Banks teases reforms, defends handling of homelessness crisis
The city will soon reassess its public assistance program and apply a “borough-based” approach to locate homeless New Yorkers closer to their former residences, Human Resources Commissioner Steven Banks said Dec. 16.
Banks, the highest-profile official directly responsible for responding to the homelessness crisis, teased some of these reforms during remarks at the New York Law School, and said more details would be forthcoming over the next few months.
Most significantly, the de Blasio administration will replace the Work Experience Program, which ties public assistance to acquiring a job, with one targeted to obtaining more stable jobs with a career trajectory.
“For example, people were assigned to do certain tasks in city agencies that didn’t lead to employment,” he said, adding that he might add job training programs at the Department of Sanitation, Department of Citywide Administrative Services, and the NYPD. “We’re putting new education and training programs in place to help people get the kind of skills they need to develop a career pathway and get off public assistance.”

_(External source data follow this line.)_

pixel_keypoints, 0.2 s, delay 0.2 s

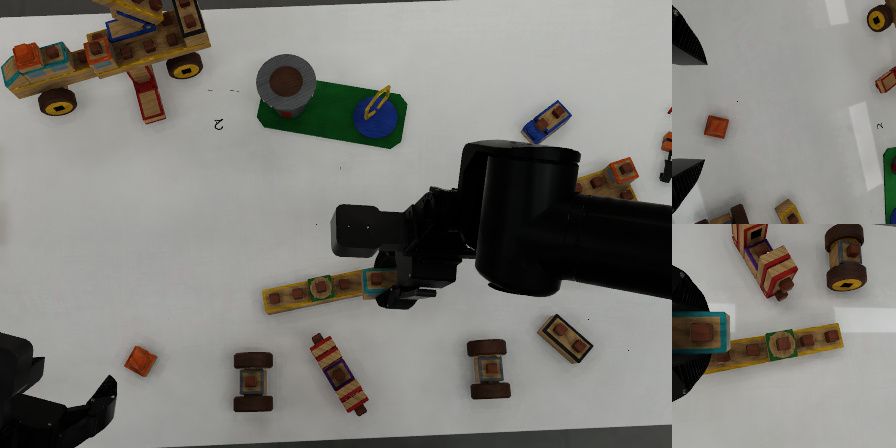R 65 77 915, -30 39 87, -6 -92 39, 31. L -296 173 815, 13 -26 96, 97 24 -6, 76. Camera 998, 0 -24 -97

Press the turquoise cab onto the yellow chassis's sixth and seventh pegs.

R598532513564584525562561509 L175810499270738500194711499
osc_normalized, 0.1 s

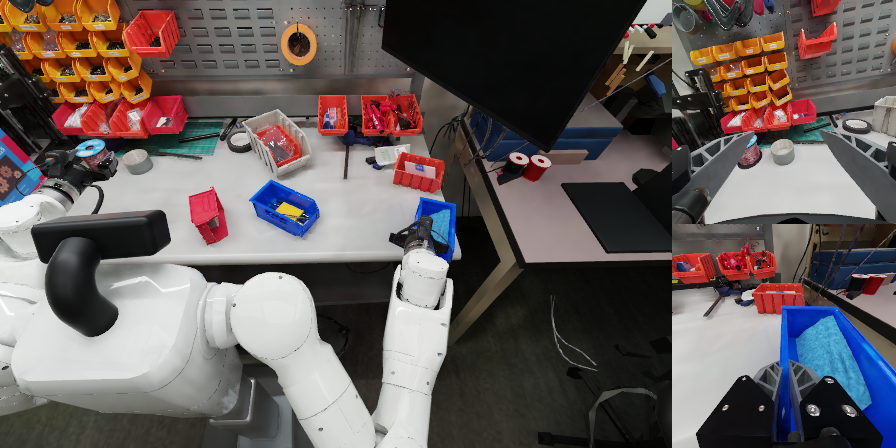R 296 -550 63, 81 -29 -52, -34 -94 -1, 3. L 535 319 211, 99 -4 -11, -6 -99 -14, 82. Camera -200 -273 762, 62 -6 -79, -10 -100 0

In response to the record number of homeless - 60,600 individuals were sleeping in shelters as of this week - the city has faced immense pressure to curb the crisis. It has increased street outreach, fixed violations at some shelters, gotten lawyers to defend tenants from eviction, is expanding supportive and affordable housing units, and restored a rent subsidy aimed at keeping residents in their apartments.

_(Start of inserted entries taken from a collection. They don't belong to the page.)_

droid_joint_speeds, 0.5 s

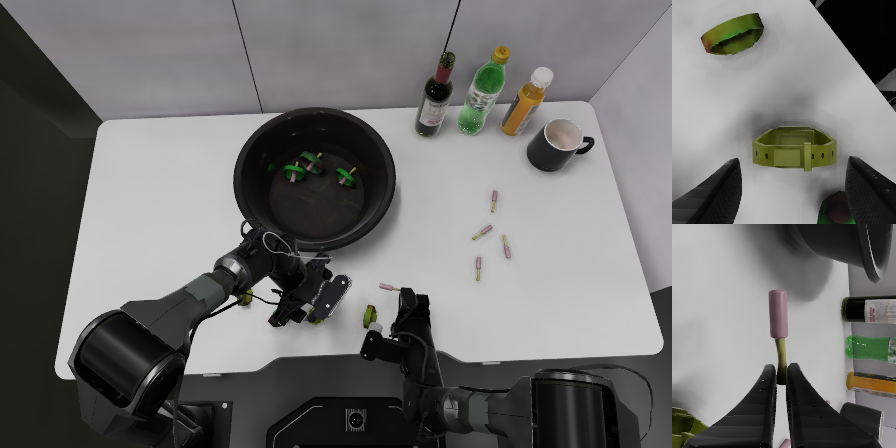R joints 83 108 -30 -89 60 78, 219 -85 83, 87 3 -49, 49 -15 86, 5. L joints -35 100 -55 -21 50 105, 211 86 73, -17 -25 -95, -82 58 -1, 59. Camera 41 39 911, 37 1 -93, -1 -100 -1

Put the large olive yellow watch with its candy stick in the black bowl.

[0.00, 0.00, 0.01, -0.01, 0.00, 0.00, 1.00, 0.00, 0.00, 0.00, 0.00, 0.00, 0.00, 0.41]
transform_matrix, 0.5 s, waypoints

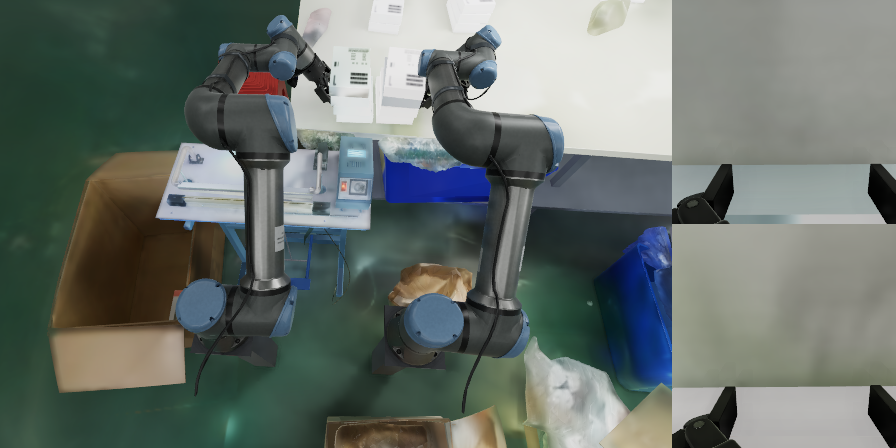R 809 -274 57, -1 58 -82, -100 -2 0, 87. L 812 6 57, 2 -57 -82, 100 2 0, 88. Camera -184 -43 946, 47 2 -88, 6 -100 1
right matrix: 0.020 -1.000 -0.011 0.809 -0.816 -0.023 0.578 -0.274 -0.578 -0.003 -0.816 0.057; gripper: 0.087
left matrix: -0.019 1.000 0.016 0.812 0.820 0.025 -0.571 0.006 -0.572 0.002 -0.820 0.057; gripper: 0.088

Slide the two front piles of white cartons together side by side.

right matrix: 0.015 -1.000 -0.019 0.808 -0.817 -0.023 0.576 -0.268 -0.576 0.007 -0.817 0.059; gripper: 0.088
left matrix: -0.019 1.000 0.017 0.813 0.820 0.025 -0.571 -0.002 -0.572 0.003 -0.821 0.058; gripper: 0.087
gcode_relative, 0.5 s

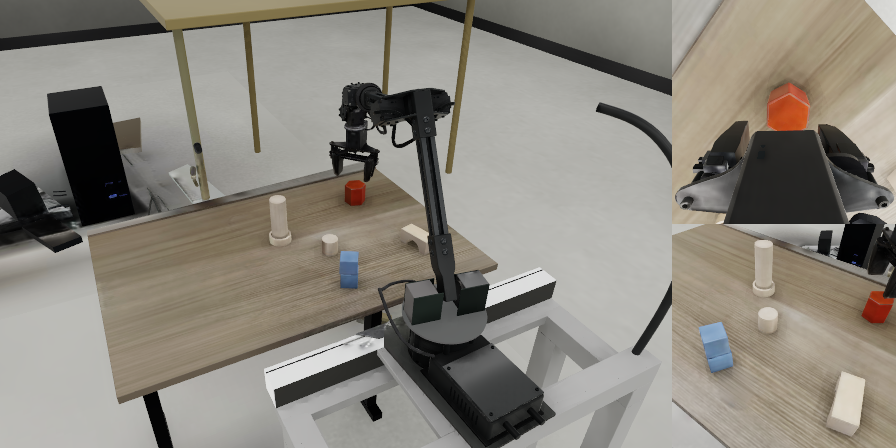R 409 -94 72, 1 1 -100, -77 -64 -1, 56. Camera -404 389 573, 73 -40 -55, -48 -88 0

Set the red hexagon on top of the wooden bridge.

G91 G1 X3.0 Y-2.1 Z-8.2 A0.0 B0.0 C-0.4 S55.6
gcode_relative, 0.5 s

But the crisis gained even more urgency following a radiator explosion in the Bronx which killed two children at an apartment used to house displaced residents. Since January, the city has eliminated 450 of these cluster units - some 3,600 privately owned apartments rented by the city. Banks prioritized closing units with “some of the worst conditions and the least amount of services,” he told reporters after his remarks.

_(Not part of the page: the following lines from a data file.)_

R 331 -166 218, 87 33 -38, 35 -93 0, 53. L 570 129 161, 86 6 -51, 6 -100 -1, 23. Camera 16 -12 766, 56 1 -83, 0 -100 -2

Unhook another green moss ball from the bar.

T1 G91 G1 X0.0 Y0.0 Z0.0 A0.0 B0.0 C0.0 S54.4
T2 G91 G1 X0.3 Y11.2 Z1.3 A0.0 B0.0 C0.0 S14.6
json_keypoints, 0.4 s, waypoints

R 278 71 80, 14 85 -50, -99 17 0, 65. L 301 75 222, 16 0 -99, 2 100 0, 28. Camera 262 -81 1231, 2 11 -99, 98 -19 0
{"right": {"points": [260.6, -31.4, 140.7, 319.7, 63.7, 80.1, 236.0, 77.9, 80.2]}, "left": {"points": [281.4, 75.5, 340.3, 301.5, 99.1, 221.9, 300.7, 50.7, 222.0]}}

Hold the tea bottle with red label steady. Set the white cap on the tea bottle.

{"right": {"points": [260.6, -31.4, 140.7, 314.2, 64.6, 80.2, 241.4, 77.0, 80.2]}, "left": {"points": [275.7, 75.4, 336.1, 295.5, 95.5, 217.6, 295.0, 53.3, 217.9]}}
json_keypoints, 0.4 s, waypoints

Banks is well aware of how sensitive communities can be to locating shelters in their neighborhoods; residents of Maspeth, Queens, protested directly in front of his Brooklyn home to protest a shelter proposed for their neighborhood. But the approach seeks an equitable distribution of shelter sites.
“We’re moving to a borough-based approach where we can keep families and individuals close to employment, close to schools, close to medical care, and that’s a change,” he said. “Because historically that wasn’t always the criteria that was used for sitings. You ended up with the cluster program with 70 percent of them being located in the Bronx, because that’s where the rentals were.”
Banks has steered much of the city’s response to the crisis, particularly after de Blasio last year tapped him to lead a review of the Department of Homeless Services following the resignation of then-Commissioner Gilbert Taylor.
Banks has sometimes butted heads with other government officials, most notably Governor Cuomo, over the response to homelessness. A report issued just this week by City Comptroller Scott Stringer, once again called on the city to release a roadmap to deal with the homelessness crisis and showed the city was spending up to $629 per night for hotel rooms.
During a question-and-answer session, an audience member asked “to what extent do you think that political figures operating on a state level are contributing to public perception of the homelessness crisis and your performance?” Banks delayed his response and took a dramatic sip of water, garnering a laugh from the room, before diplomatically stating he was more concerned about present problems which he said are the result of issues that have developed over many years.
“The things we can control, we’re very focused on trying to control them,” he said.
During his remarks, Banks detailed his biography as a lawyer and former head of the Legal Aid Society – where he often sued the agencies he now leads. Also in attendance at the event which invites prominent figures to speak before an audience of lawyers, students and advocates was former Public Advocate Betsy Gotbaum, and former Mayor David Dinkins who in short comments from his table said HRA has a “good guy in charge.”
“I used to call him my favorite lawyer who sued me,” Dinkins said.